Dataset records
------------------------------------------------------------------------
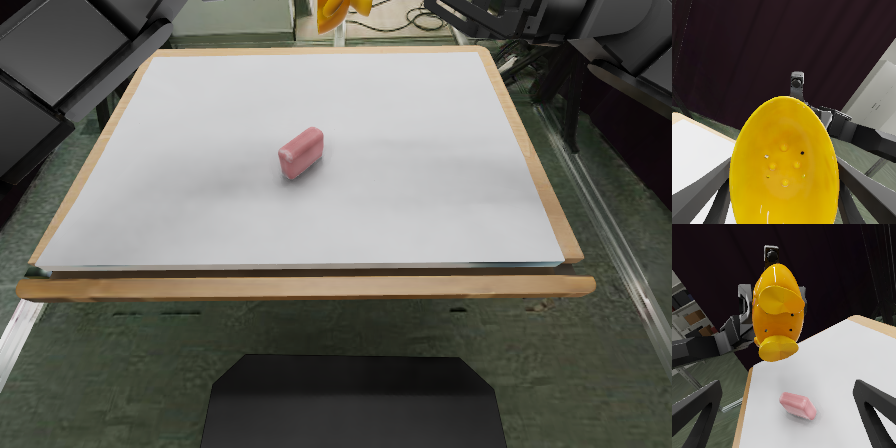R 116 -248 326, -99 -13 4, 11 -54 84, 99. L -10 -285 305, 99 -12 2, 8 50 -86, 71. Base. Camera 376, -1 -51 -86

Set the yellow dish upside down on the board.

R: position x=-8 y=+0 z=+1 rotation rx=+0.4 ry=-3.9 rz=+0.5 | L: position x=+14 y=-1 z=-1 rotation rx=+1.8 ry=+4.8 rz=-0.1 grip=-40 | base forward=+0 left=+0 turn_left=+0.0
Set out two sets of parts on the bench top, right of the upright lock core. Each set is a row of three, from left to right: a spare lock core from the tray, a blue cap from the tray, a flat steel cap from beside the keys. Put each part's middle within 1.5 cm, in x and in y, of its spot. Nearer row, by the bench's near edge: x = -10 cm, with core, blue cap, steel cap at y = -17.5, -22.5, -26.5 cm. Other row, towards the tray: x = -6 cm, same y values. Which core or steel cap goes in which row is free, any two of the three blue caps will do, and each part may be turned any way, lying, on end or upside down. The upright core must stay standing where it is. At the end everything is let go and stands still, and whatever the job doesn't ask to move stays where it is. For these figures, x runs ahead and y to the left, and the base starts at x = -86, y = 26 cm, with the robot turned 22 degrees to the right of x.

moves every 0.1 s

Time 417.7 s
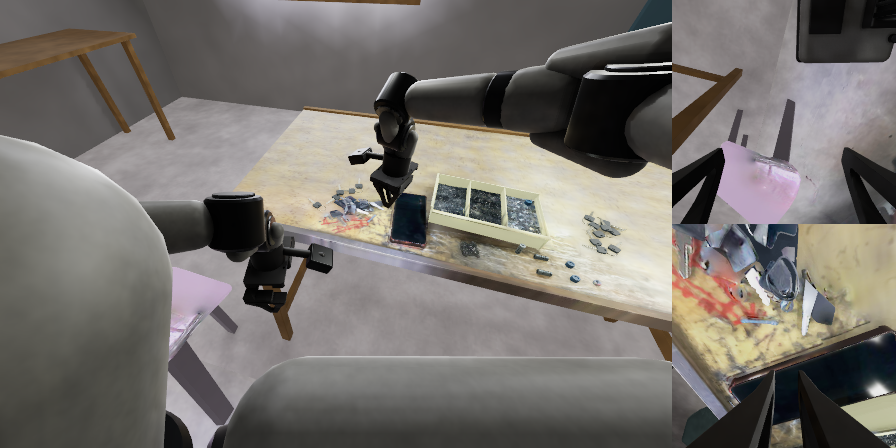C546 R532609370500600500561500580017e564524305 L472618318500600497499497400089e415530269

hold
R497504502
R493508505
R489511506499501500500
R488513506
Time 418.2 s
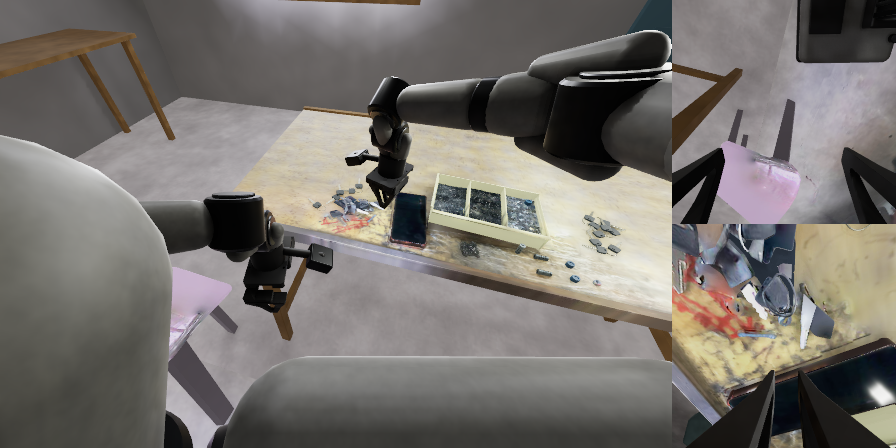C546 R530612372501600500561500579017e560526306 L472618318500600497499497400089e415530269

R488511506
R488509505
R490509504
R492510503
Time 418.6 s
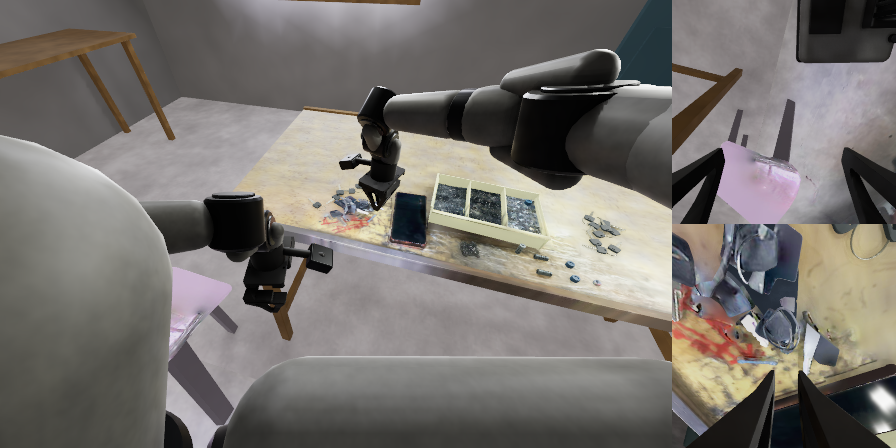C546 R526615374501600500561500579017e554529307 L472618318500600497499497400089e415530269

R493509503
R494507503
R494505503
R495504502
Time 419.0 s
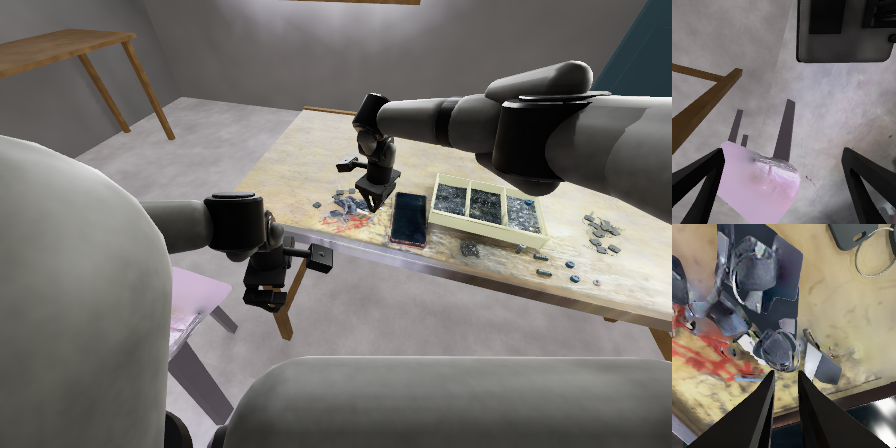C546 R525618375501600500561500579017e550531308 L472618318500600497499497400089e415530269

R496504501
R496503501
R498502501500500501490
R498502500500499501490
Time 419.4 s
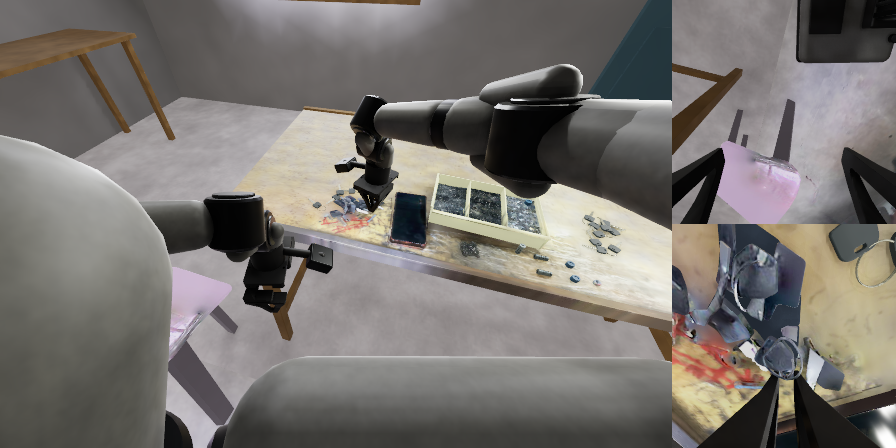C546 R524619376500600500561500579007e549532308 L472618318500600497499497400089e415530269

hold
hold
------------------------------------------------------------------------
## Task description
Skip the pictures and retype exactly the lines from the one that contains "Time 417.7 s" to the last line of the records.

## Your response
Time 417.7 s
C546 R532609370500600500561500580017e564524305 L472618318500600497499497400089e415530269

hold
R497504502
R493508505
R489511506499501500500
R488513506
Time 418.2 s
C546 R530612372501600500561500579017e560526306 L472618318500600497499497400089e415530269

R488511506
R488509505
R490509504
R492510503
Time 418.6 s
C546 R526615374501600500561500579017e554529307 L472618318500600497499497400089e415530269

R493509503
R494507503
R494505503
R495504502
Time 419.0 s
C546 R525618375501600500561500579017e550531308 L472618318500600497499497400089e415530269

R496504501
R496503501
R498502501500500501490
R498502500500499501490
Time 419.4 s
C546 R524619376500600500561500579007e549532308 L472618318500600497499497400089e415530269

hold
hold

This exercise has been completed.